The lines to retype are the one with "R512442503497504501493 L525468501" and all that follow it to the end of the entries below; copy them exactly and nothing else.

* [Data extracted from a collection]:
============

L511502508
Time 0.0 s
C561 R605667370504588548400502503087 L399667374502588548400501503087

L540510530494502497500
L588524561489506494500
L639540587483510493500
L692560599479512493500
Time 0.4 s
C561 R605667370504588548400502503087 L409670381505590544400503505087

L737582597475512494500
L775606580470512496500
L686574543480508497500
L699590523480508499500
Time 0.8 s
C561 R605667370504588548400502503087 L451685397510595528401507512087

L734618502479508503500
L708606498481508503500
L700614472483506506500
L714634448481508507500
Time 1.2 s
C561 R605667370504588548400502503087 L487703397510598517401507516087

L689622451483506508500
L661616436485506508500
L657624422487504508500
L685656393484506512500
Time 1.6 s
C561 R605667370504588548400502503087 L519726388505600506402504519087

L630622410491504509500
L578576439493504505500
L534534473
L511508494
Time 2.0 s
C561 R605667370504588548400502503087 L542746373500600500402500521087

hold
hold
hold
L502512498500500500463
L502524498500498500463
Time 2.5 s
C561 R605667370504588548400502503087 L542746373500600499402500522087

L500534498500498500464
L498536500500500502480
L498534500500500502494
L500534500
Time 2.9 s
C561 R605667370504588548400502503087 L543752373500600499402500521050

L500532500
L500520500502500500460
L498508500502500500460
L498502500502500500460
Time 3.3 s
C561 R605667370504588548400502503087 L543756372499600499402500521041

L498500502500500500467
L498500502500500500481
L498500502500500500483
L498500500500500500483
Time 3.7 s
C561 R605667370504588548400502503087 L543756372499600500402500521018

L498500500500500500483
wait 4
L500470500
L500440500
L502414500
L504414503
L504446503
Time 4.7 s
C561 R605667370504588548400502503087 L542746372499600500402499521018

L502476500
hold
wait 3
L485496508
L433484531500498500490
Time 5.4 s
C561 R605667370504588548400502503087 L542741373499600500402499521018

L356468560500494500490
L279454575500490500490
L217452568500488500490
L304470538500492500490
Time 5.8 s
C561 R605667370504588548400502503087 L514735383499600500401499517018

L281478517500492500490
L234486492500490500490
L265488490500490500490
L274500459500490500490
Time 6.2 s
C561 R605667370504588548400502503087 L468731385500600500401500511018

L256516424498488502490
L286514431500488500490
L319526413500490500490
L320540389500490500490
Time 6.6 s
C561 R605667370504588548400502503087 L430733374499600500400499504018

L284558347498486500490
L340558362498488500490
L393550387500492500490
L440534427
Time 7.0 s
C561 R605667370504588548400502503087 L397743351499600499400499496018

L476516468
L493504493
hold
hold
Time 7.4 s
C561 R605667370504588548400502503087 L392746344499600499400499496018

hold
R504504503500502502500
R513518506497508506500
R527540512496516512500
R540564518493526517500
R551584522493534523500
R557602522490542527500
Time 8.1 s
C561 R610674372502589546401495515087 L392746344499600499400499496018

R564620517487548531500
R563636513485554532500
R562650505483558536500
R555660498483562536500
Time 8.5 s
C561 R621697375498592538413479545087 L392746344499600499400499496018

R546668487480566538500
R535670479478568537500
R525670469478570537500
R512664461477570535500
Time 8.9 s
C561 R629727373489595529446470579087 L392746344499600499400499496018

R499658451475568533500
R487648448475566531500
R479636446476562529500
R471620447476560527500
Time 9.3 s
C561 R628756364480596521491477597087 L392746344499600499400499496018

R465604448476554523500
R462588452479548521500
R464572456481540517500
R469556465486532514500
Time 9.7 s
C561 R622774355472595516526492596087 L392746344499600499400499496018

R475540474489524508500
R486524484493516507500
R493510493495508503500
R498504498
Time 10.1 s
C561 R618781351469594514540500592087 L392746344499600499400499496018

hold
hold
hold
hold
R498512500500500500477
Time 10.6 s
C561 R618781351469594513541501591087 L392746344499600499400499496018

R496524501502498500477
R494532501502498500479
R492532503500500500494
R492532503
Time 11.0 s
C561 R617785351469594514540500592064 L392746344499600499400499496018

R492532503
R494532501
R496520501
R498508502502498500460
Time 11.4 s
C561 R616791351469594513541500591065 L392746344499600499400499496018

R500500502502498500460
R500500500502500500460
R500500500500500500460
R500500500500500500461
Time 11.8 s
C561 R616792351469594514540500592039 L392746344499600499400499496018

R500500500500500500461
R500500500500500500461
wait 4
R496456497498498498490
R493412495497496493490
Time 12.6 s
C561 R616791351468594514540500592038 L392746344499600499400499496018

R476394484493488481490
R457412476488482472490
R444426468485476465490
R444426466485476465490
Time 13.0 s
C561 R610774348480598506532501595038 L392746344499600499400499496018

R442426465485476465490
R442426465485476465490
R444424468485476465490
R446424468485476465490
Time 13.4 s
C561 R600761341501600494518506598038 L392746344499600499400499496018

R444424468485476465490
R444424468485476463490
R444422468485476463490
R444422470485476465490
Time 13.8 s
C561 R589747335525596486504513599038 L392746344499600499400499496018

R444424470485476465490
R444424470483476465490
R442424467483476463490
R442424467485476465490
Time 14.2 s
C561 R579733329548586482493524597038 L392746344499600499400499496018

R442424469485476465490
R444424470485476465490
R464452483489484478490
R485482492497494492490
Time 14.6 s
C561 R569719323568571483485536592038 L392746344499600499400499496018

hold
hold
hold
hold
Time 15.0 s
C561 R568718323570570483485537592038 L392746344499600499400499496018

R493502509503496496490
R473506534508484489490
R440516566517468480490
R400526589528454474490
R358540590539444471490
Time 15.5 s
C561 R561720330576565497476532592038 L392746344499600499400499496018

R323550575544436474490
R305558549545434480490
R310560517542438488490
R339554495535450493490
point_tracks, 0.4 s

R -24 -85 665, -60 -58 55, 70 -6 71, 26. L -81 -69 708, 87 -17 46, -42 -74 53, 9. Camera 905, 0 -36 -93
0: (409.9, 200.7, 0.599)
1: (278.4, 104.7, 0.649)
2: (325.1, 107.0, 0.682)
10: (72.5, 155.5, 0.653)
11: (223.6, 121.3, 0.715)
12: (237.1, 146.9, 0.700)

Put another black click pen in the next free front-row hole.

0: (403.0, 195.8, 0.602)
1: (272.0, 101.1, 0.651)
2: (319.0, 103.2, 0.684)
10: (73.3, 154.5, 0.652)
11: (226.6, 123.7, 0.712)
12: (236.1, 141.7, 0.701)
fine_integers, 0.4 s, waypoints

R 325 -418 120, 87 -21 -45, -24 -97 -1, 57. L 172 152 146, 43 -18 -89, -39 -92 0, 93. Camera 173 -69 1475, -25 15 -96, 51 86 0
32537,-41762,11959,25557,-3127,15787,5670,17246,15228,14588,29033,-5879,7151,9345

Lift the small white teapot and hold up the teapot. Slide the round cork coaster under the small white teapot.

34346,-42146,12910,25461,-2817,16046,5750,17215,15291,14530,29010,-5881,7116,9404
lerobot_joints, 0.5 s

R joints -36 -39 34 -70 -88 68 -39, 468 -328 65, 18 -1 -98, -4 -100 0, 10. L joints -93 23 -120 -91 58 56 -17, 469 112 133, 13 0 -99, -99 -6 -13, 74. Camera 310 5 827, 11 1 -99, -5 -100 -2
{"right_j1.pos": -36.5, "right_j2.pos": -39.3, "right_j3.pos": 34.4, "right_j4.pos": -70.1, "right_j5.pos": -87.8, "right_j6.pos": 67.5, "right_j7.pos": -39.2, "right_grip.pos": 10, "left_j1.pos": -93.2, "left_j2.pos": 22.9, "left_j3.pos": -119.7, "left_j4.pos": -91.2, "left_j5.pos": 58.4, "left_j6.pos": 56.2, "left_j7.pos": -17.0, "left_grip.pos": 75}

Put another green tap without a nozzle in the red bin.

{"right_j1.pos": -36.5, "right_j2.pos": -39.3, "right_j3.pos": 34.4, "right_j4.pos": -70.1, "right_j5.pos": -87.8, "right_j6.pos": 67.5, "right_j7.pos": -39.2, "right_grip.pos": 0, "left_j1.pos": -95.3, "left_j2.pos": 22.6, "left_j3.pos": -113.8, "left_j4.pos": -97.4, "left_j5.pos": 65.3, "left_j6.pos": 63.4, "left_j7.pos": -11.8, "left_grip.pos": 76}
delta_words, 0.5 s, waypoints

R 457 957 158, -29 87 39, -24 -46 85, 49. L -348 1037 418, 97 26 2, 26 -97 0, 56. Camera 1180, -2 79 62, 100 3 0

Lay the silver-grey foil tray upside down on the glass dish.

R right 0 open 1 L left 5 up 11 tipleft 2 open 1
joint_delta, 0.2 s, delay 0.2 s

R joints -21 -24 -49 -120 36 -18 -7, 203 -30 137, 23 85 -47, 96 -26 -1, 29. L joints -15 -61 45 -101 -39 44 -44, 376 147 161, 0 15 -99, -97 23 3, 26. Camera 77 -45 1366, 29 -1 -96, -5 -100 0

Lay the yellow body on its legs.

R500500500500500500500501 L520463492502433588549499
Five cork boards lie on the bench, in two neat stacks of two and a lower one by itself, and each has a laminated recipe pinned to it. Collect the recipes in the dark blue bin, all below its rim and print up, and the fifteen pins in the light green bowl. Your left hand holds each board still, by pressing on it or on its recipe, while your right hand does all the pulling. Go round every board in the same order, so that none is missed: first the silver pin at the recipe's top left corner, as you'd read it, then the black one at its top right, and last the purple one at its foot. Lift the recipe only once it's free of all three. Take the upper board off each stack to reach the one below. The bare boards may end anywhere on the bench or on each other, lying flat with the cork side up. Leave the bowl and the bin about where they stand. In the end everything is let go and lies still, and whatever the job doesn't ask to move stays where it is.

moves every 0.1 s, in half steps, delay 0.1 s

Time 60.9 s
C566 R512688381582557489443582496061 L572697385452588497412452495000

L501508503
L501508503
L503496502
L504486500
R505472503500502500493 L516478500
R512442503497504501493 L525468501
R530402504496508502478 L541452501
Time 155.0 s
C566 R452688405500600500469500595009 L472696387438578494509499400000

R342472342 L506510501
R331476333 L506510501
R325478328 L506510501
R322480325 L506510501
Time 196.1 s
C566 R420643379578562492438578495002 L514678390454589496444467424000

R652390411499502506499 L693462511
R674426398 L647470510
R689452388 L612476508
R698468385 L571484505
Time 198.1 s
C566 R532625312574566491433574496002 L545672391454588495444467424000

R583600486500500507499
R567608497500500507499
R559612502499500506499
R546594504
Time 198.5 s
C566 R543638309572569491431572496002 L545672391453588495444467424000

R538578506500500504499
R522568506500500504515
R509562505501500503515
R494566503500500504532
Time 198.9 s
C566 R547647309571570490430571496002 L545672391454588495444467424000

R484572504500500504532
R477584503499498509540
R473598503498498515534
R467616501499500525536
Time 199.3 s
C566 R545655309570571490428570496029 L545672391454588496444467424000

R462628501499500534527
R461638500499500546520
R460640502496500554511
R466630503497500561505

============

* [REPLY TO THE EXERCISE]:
R512442503497504501493 L525468501
R530402504496508502478 L541452501
Time 155.0 s
C566 R452688405500600500469500595009 L472696387438578494509499400000

R342472342 L506510501
R331476333 L506510501
R325478328 L506510501
R322480325 L506510501
Time 196.1 s
C566 R420643379578562492438578495002 L514678390454589496444467424000

R652390411499502506499 L693462511
R674426398 L647470510
R689452388 L612476508
R698468385 L571484505
Time 198.1 s
C566 R532625312574566491433574496002 L545672391454588495444467424000

R583600486500500507499
R567608497500500507499
R559612502499500506499
R546594504
Time 198.5 s
C566 R543638309572569491431572496002 L545672391453588495444467424000

R538578506500500504499
R522568506500500504515
R509562505501500503515
R494566503500500504532
Time 198.9 s
C566 R547647309571570490430571496002 L545672391454588495444467424000

R484572504500500504532
R477584503499498509540
R473598503498498515534
R467616501499500525536
Time 199.3 s
C566 R545655309570571490428570496029 L545672391454588496444467424000

R462628501499500534527
R461638500499500546520
R460640502496500554511
R466630503497500561505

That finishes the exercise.